The return to Apple: simplicity as tactic

  • Amelio had been negotiating with Bill Gates for months, wanting six things. Jobs called Gates, named two, and closed the deal in days.
  • Gates's assessment: "It was classic. Gil was complicated. Steve comes in, says here are the two things I want, and we had the deal done very quickly."
  • Jobs dropped Apple's patent suit against Microsoft in exchange for a five-year Office commitment and $150M in non-voting shares.
  • He cancelled Mac OS licensing contracts, buying out manufacturers to stop the fragmentation Amelio had allowed.
  • Some $450M of Apple's 1997 loss was attributable to these acquisitions — effectively, Apple spent half a billion dollars to rehire Jobs.

Product philosophy and operating style

  • Quality as strategy: trust that good products sell themselves; operational competence follows naturally.
  • Jony Ive identified Jobs' focus as constant from first meeting to last: the product, not the turnaround metrics.
  • Jobs disliked formal feedback structures. His view: "I give you feedback all the time, so what do you need a review for?"
  • He rarely travelled, skipped CEO conferences and dinners, and was home for dinner. After his cancer diagnosis, he cut everything that wasn't family or Apple.
  • He was, according to Ron Johnson, "the best delegator I ever met — so clear about what he wanted that it gave you great freedom."

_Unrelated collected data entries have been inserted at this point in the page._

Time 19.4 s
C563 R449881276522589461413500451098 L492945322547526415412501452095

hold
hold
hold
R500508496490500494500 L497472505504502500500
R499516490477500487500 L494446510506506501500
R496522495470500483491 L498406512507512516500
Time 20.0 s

The Apple Store and the online store

  • Eddie Kew, an IT technician with no retail background, proposed the online store. When a senior exec said "the channel will hate it," Kew replied: "We lost $2 billion last year. Who gives a fuck about the channel?" Jobs backed him immediately.
  • The Apple.com store launched April 28, 1998, taking $2M in six hours. Jobs' response: "Imagine what we could do if we had real stores."
  • Ron Johnson redesigned the prototype stores around the "digital hub" concept — product areas organised by use case (music, movies) rather than product line — and told Jobs the layout was wrong on the morning of a review.
  • Jobs absorbed the feedback in silence, arrived at the prototype site, told the assembled team Johnson was right, and left.

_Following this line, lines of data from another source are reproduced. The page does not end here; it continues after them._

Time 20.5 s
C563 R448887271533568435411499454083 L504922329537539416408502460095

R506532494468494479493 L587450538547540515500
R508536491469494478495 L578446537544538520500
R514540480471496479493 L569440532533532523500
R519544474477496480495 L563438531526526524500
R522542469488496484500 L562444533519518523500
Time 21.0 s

The Disney acquisition: Jobs at his peak

  • After Iger replaced Eisner, Jobs developed a genuine friendship with him during Pixar-Disney deal negotiations.
  • Pixar sold to Disney for $7.4B (against a $5.9B market cap). Jobs did not overreach on price.
  • Iger secured a side agreement: Disney could never alter 75 specific Pixar cultural practices — from the cereal bar to animators' office décor.
  • Jobs joined the Disney board as its largest shareholder, despite warnings from investment bankers that he'd be unmanageable.
  • Gates on the outcome: "Just look at how much of the resulting company ends up being owned by this fairly small animation studio. Disney is just flat on its back saying, take me."

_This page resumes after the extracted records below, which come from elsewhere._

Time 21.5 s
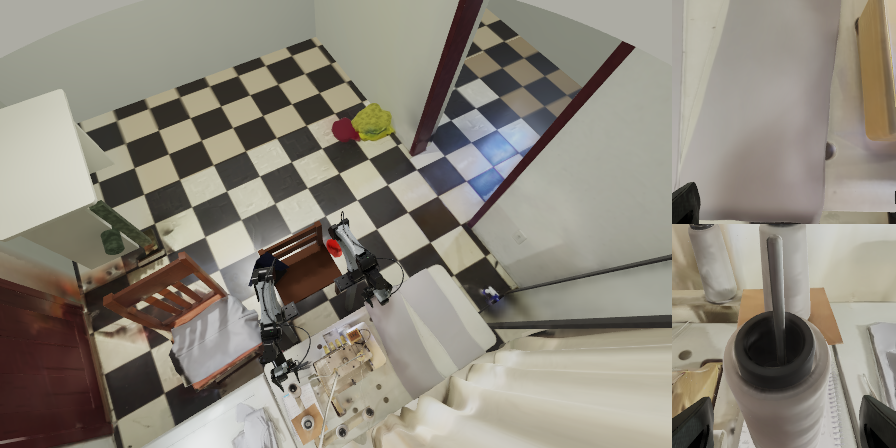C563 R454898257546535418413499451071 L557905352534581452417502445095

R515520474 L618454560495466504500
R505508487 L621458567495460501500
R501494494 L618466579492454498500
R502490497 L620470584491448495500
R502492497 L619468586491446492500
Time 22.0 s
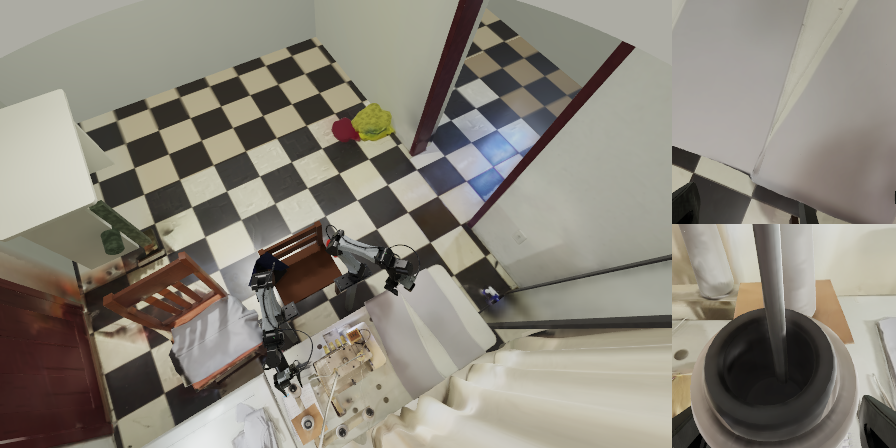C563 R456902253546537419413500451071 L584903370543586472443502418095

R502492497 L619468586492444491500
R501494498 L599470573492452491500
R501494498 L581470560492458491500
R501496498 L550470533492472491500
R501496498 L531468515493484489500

Deep restlessness and the artist's choice

  • Jim Collins' phrase "deep restlessness" — fuelled by curiosity and purpose, not just ambition — describes what sustained Jobs through a decade of setbacks.
  • Jobs on why he returned to Apple: "If they keep on risking failure, they're still artists. Dylan and Picasso were always risking failure. This Apple thing is that way for me."
  • His Stanford commencement insight: getting fired was the best thing that happened to him. "The heaviness of being successful was replaced by the lightness of being a beginner again."
  • On building companies: "The only purpose for me in building a company is so the company can make products. The company is one of the most amazing inventions of humans — a talent, a culture, a point of view, a way of working together."